Learning at home


                                                                                     Photo by Sherry Heavin
Sherry Heavin is again enjoying having chickens, 
these little ones are a couple of months old.
Steve and Sherry Heavin


By Sherry Heavin

As we begin another full week at home and the weather outside has changed from torrential rain to warm sunshine, I’d imagine that keeping kids studying inside will be quite the task for parents. That’s perfectly OK! I’m sure your wonderful schools have provided information for the students to work online with eLearning at their own level or provided you with packets of prepared materials to keep learning as an important part of their day.
As a child I learned many things from my grandparents, while I wandered through the fields picking flowers, feeding chickens, picking blackberries, and watching for turtles and snakes. I learned a lot at the heels of my Grandpa Kirb Widener as I followed him most every step he took. He would plow the garden with Ol’ Dan and I’d ride along on the back of the old horse as he plowed the plot. Even took an ol’ straw hat and made Dan wear it, as I recall. I’m quite sure he would’ve rather I be in the house with Grandma Pearl, but he didn’t say too much except “Sit still” “Hold on” and “Come on, Dan.”  My Poppie would hold the reins and plowing we’d go. He also had an old wooden cart he’d pull behind Dan when he needed to haul wood or something. I’d beg to ride along and sometimes he would let me go. Mercy that man had patience! My Grandma Pearl taught me to pluck a chicken, sew a seam, and cook. All those things made me the person I am today. So, your children will learn from you as well during these days, and one day they’ll have great memories of your time together. 
Last week I offered a schedule to keep the children on track and by now you’ve either learned that it works or you are pulling your hair out!  Either way, I hope some learning did occur. Today, I’d like to share a couple of online sites that I think will get those kiddos excited to learn.  Both are something that I think they might like and can learn something from while they are home.
First of all, who doesn’t like to go to the zoo? I am retired and these old knees barely carry me along, but I wouldn’t miss a trip to the zoo for anything. You can check out the Lincoln Children’s Zoo on You Tube or Facebook. Daily they post a live video about an animal at the zoo. This is a very informative lesson on zoo animals and the care they receive. Kids and adults of all ages will love this site.
Then, after you check out the zoo, younger students could write a story about the animal of the day, draw/color a picture of the animal, and practice zoo words. 
The next site I’d like to share is one that will be interesting to many of our rural students and parents as well.
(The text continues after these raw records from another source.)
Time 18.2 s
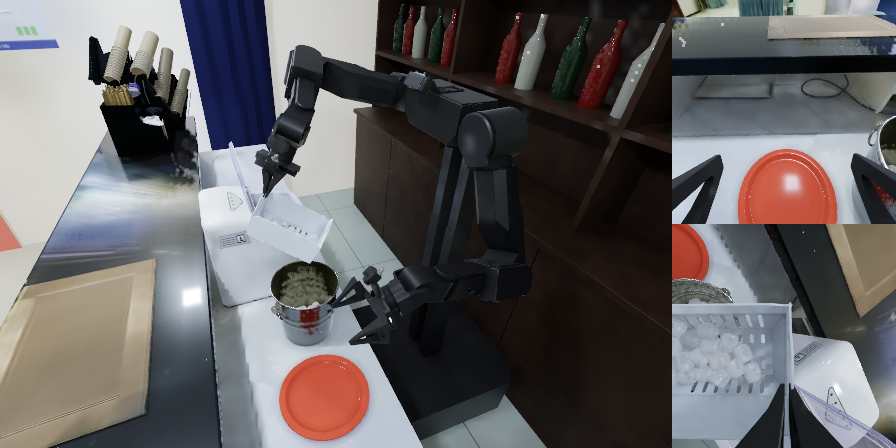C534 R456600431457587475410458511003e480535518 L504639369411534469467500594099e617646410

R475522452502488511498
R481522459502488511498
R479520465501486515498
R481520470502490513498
Virtual tours are so much fun!  This site proposes virtual tours of dairy farms at Dutch Hollow Farm in Schodack Landing, N.Y., Will-O-Crest Dairy in Clifton Springs, N.Y., and JoBo Holsteins in Gettysburg, Pa.  Here is the URL: www.rfdtv.com Virtual farm tours allow kids stuck inside to visit and learn about dairy farms. The learning here would be practical in nature and help children understand what it takes to make a glass of milk!
Enjoy this time with your children and make it a great memory for them! Look at their unique qualities and help them see what a blessing they are to our world!